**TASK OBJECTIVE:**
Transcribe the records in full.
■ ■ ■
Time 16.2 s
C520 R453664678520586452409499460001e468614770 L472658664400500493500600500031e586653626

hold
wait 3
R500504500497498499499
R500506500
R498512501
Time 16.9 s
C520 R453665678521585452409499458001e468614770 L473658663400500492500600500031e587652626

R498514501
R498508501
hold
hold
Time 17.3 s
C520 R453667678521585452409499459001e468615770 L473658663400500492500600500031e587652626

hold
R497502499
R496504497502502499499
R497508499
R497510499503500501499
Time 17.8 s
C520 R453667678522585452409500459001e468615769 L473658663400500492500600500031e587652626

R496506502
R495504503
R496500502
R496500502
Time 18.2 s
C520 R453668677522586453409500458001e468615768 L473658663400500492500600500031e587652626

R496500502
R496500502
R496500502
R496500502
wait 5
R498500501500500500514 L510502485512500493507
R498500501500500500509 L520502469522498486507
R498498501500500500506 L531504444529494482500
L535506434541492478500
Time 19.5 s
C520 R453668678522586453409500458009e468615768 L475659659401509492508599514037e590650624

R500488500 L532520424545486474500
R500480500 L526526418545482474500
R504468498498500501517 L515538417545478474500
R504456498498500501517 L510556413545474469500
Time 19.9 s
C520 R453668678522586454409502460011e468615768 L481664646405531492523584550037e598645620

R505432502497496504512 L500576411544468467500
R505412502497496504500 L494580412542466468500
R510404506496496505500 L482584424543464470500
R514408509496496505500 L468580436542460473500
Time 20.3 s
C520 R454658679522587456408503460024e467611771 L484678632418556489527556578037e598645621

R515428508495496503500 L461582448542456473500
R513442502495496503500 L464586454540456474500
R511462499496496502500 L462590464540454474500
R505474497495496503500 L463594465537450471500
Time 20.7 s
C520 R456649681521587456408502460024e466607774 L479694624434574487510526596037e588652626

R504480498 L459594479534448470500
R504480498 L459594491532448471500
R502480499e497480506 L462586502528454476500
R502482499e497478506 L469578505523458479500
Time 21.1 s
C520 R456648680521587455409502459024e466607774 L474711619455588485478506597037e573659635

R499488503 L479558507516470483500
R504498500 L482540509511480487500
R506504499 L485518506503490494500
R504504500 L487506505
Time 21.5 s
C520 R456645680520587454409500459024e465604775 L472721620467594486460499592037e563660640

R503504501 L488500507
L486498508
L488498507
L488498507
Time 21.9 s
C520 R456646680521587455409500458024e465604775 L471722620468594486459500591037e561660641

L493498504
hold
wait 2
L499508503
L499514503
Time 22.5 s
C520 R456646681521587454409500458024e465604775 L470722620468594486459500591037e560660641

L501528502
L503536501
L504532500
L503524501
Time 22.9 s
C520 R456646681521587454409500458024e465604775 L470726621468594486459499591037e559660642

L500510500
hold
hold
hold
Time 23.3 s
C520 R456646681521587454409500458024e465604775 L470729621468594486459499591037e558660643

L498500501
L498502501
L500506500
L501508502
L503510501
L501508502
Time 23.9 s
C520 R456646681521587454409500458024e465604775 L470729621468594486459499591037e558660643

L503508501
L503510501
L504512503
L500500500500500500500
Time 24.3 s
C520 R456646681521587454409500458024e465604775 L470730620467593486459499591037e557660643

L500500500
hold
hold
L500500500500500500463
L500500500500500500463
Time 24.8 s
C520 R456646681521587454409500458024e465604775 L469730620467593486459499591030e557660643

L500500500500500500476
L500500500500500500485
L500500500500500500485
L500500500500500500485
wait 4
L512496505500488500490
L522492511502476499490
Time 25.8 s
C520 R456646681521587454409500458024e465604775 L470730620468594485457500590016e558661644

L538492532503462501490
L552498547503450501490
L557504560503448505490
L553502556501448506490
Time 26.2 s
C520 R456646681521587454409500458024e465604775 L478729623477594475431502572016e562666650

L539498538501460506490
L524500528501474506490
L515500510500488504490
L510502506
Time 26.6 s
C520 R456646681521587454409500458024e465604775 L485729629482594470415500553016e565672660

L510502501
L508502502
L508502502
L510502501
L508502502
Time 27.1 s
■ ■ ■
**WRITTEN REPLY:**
Time 16.2 s
C520 R453664678520586452409499460001e468614770 L472658664400500493500600500031e586653626

hold
wait 3
R500504500497498499499
R500506500
R498512501
Time 16.9 s
C520 R453665678521585452409499458001e468614770 L473658663400500492500600500031e587652626

R498514501
R498508501
hold
hold
Time 17.3 s
C520 R453667678521585452409499459001e468615770 L473658663400500492500600500031e587652626

hold
R497502499
R496504497502502499499
R497508499
R497510499503500501499
Time 17.8 s
C520 R453667678522585452409500459001e468615769 L473658663400500492500600500031e587652626

R496506502
R495504503
R496500502
R496500502
Time 18.2 s
C520 R453668677522586453409500458001e468615768 L473658663400500492500600500031e587652626

R496500502
R496500502
R496500502
R496500502
wait 5
R498500501500500500514 L510502485512500493507
R498500501500500500509 L520502469522498486507
R498498501500500500506 L531504444529494482500
L535506434541492478500
Time 19.5 s
C520 R453668678522586453409500458009e468615768 L475659659401509492508599514037e590650624

R500488500 L532520424545486474500
R500480500 L526526418545482474500
R504468498498500501517 L515538417545478474500
R504456498498500501517 L510556413545474469500
Time 19.9 s
C520 R453668678522586454409502460011e468615768 L481664646405531492523584550037e598645620

R505432502497496504512 L500576411544468467500
R505412502497496504500 L494580412542466468500
R510404506496496505500 L482584424543464470500
R514408509496496505500 L468580436542460473500
Time 20.3 s
C520 R454658679522587456408503460024e467611771 L484678632418556489527556578037e598645621

R515428508495496503500 L461582448542456473500
R513442502495496503500 L464586454540456474500
R511462499496496502500 L462590464540454474500
R505474497495496503500 L463594465537450471500
Time 20.7 s
C520 R456649681521587456408502460024e466607774 L479694624434574487510526596037e588652626

R504480498 L459594479534448470500
R504480498 L459594491532448471500
R502480499e497480506 L462586502528454476500
R502482499e497478506 L469578505523458479500
Time 21.1 s
C520 R456648680521587455409502459024e466607774 L474711619455588485478506597037e573659635

R499488503 L479558507516470483500
R504498500 L482540509511480487500
R506504499 L485518506503490494500
R504504500 L487506505
Time 21.5 s
C520 R456645680520587454409500459024e465604775 L472721620467594486460499592037e563660640

R503504501 L488500507
L486498508
L488498507
L488498507
Time 21.9 s
C520 R456646680521587455409500458024e465604775 L471722620468594486459500591037e561660641

L493498504
hold
wait 2
L499508503
L499514503
Time 22.5 s
C520 R456646681521587454409500458024e465604775 L470722620468594486459500591037e560660641

L501528502
L503536501
L504532500
L503524501
Time 22.9 s
C520 R456646681521587454409500458024e465604775 L470726621468594486459499591037e559660642

L500510500
hold
hold
hold
Time 23.3 s
C520 R456646681521587454409500458024e465604775 L470729621468594486459499591037e558660643

L498500501
L498502501
L500506500
L501508502
L503510501
L501508502
Time 23.9 s
C520 R456646681521587454409500458024e465604775 L470729621468594486459499591037e558660643

L503508501
L503510501
L504512503
L500500500500500500500
Time 24.3 s
C520 R456646681521587454409500458024e465604775 L470730620467593486459499591037e557660643

L500500500
hold
hold
L500500500500500500463
L500500500500500500463
Time 24.8 s
C520 R456646681521587454409500458024e465604775 L469730620467593486459499591030e557660643

L500500500500500500476
L500500500500500500485
L500500500500500500485
L500500500500500500485
wait 4
L512496505500488500490
L522492511502476499490
Time 25.8 s
C520 R456646681521587454409500458024e465604775 L470730620468594485457500590016e558661644

L538492532503462501490
L552498547503450501490
L557504560503448505490
L553502556501448506490
Time 26.2 s
C520 R456646681521587454409500458024e465604775 L478729623477594475431502572016e562666650

L539498538501460506490
L524500528501474506490
L515500510500488504490
L510502506
Time 26.6 s
C520 R456646681521587454409500458024e465604775 L485729629482594470415500553016e565672660

L510502501
L508502502
L508502502
L510502501
L508502502
Time 27.1 s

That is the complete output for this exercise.